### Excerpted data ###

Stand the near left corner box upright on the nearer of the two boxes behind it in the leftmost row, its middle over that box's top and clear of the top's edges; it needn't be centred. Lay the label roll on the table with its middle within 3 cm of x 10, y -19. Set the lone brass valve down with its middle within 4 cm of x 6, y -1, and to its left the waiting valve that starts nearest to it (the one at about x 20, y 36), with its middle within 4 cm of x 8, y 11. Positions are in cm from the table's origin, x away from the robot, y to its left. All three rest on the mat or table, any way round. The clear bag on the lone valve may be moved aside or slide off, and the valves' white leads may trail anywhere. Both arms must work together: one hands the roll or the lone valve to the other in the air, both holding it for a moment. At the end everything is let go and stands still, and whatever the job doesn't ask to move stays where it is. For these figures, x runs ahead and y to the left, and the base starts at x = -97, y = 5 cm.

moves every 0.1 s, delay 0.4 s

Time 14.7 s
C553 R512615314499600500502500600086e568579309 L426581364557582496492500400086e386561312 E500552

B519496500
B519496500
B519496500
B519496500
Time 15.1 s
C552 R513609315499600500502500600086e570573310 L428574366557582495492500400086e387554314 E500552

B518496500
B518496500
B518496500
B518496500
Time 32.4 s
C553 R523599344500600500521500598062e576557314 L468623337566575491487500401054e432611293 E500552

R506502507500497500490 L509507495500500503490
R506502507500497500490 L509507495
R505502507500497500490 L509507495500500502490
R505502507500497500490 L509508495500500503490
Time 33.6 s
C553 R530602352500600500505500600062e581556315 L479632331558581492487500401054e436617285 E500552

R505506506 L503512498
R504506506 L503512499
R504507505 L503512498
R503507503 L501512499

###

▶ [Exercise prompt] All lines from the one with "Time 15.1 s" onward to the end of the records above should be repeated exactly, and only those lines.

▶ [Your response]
Time 15.1 s
C552 R513609315499600500502500600086e570573310 L428574366557582495492500400086e387554314 E500552

B518496500
B518496500
B518496500
B518496500
Time 32.4 s
C553 R523599344500600500521500598062e576557314 L468623337566575491487500401054e432611293 E500552

R506502507500497500490 L509507495500500503490
R506502507500497500490 L509507495
R505502507500497500490 L509507495500500502490
R505502507500497500490 L509508495500500503490
Time 33.6 s
C553 R530602352500600500505500600062e581556315 L479632331558581492487500401054e436617285 E500552

R505506506 L503512498
R504506506 L503512499
R504507505 L503512498
R503507503 L501512499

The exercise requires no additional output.